Развратен. Но мог ли он себе представить, что его секретарю пришли в голову такие мысли!
— Брат теперь не уснет… А там он держался здорово!
Моя нога…
Он выставил вперед свою деревяшку и погладил ее.
— Это случилось на четвертый год. В то время мы искали каучук в самых отдаленных уголках леса. Сам не знаю, как я поранился. Может быть, шипом? Началась гангрена. Чтобы добраться до врача, понадобилось бы плыть на пироге несколько недель. Однажды ночью я сказал брату: «Послушай, Эмиль, если ты не отрежешь ее, я сдохну тут…»
На секунду он закрыл глаза. Разве этот человек, которого считали таким мужественным и который несомненно был им, нуждался в восхищении мальчишки?
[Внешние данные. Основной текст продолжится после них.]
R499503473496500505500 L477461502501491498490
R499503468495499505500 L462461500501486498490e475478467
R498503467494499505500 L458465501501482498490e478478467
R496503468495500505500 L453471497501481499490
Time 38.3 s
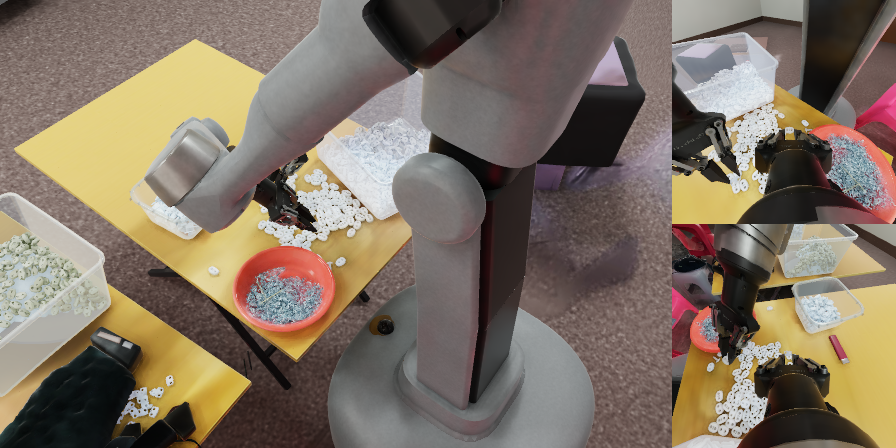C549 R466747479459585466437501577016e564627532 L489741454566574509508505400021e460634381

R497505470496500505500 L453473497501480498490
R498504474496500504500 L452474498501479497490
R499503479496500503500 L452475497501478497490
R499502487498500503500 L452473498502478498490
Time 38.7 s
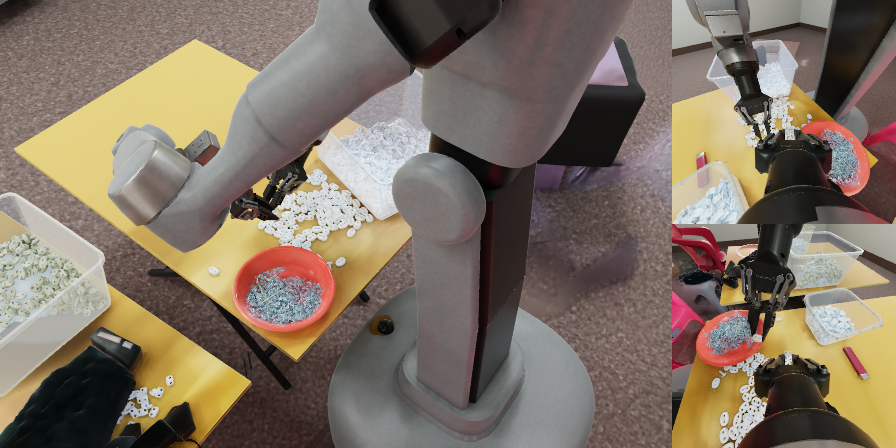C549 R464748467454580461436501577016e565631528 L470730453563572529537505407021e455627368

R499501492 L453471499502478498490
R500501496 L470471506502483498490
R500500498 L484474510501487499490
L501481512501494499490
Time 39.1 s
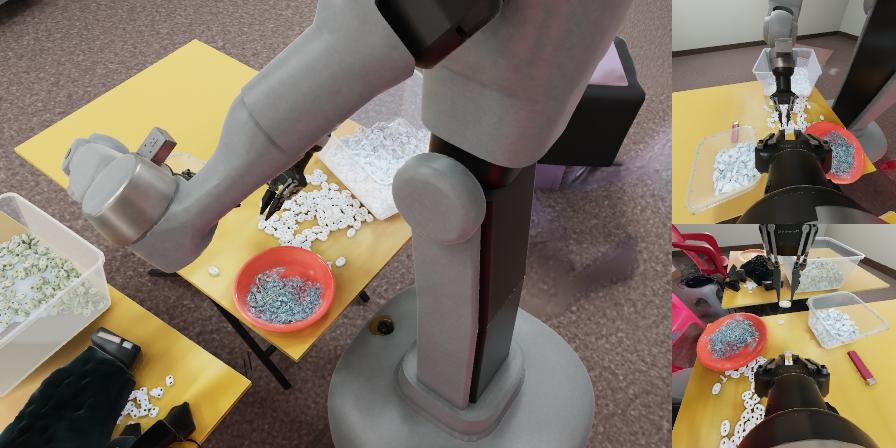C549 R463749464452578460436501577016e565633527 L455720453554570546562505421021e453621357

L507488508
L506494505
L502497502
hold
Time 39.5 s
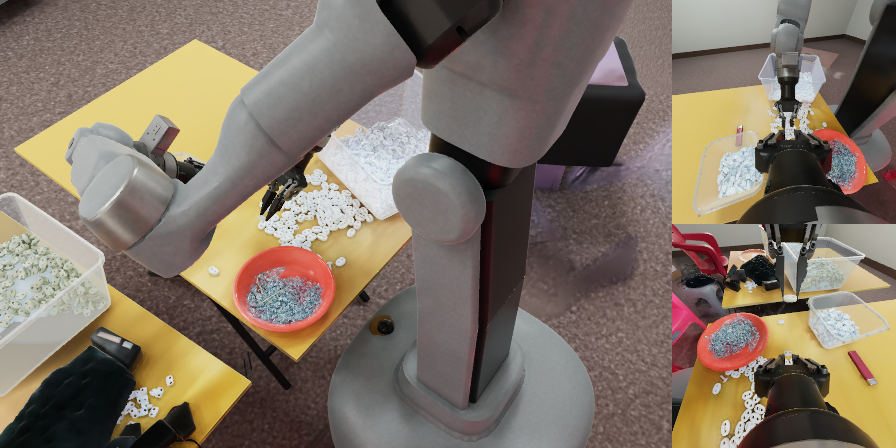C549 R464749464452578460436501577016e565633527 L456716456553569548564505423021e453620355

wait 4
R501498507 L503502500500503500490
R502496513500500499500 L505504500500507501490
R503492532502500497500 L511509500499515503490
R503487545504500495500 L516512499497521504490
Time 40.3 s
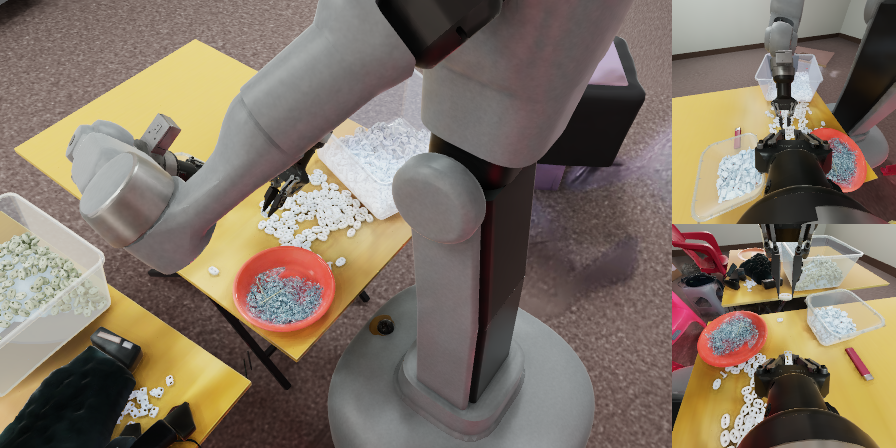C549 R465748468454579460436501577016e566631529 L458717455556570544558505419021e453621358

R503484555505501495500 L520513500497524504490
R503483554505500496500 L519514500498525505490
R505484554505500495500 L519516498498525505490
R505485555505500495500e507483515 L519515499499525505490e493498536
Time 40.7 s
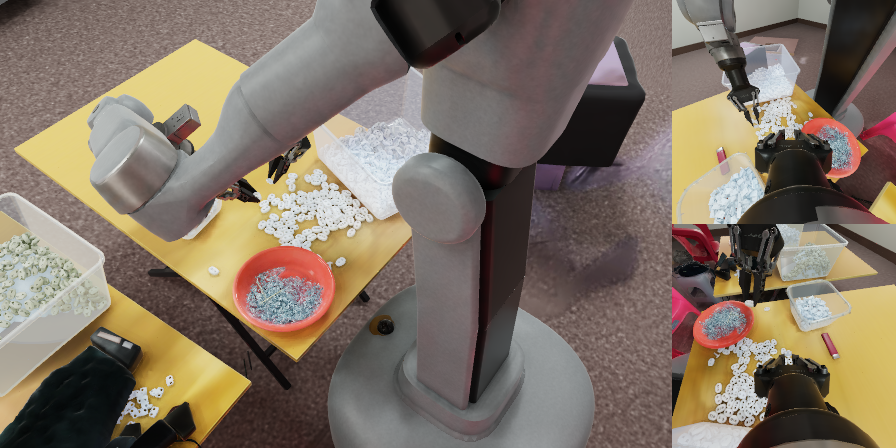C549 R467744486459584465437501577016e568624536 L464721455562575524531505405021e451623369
Неужто он оказался настолько сентиментален, чтобы расчувствоваться, разглядывая портрет брата?
— От него потребовалось немалое мужество, уверяю вас… Не знаю, смог ли бы я это сделать на его месте.
А через десять лет, разведясь в Париже с первой женой, портнихой, он женился на дочери префекта. Один из моих первых служащих потом тоже стал префектом.
Он замолчал и вдруг бросился к окну, под которым Арсен заводил машину.
— Что вы делаете? — спросил он, открыв окно.
— Еду в Вер забрать белье из стирки.
— Почему вы не забрали его, когда возвращались из Кана?
— Спешил: Жуэтте была нужна баранья нога.
— Вот так всегда! Зря жжем горючее.
Фершо с недовольным видом закрыл окно, вернулся к огню погреться и огляделся, словно потеряв нить разговора. Это окно, голос Арсена, порыв холодного и влажного воздуха, ворвавшегося в помещение, рассеяли атмосферу интимности, о чем Мишель сразу пожалел.
— Вернемся к бумагам. Разложите их. Если что-нибудь будет непонятно, спрашивайте меня.
Он не курил, не пил, мог часами ничего не делать.
Мишелю надлежало разобрать сотни писем, прочитать их, чтобы знать, куда положить. Подчас при этом он сталкивался с записями одного из своих предшественников, видел попытки навести порядок и невольно задавал себе вопрос: а не случится ли с ним то же самое, и через несколько месяцев другой Моде, завербованный в Париже или в ином месте, не явится ли сюда, как приблудный пес, чтобы занять место в этом доме, где будет слушать откровения Фершо, способного исповедоваться перед первым встречным, возможно, из чувства презрения к себе подобным?
Через полчаса, в течение которых в комнате слышался лишь шелест бумаг, Дьедонне Фершо, не сказав ни слова, вышел, поднялся на второй этаж. Некоторое время еще был слышен стук его деревяшки, потом он улегся на свою походную кровать. Фершо обладал способностью засыпать в любое время суток, если только не играл в карты или не диктовал письма в два часа ночи.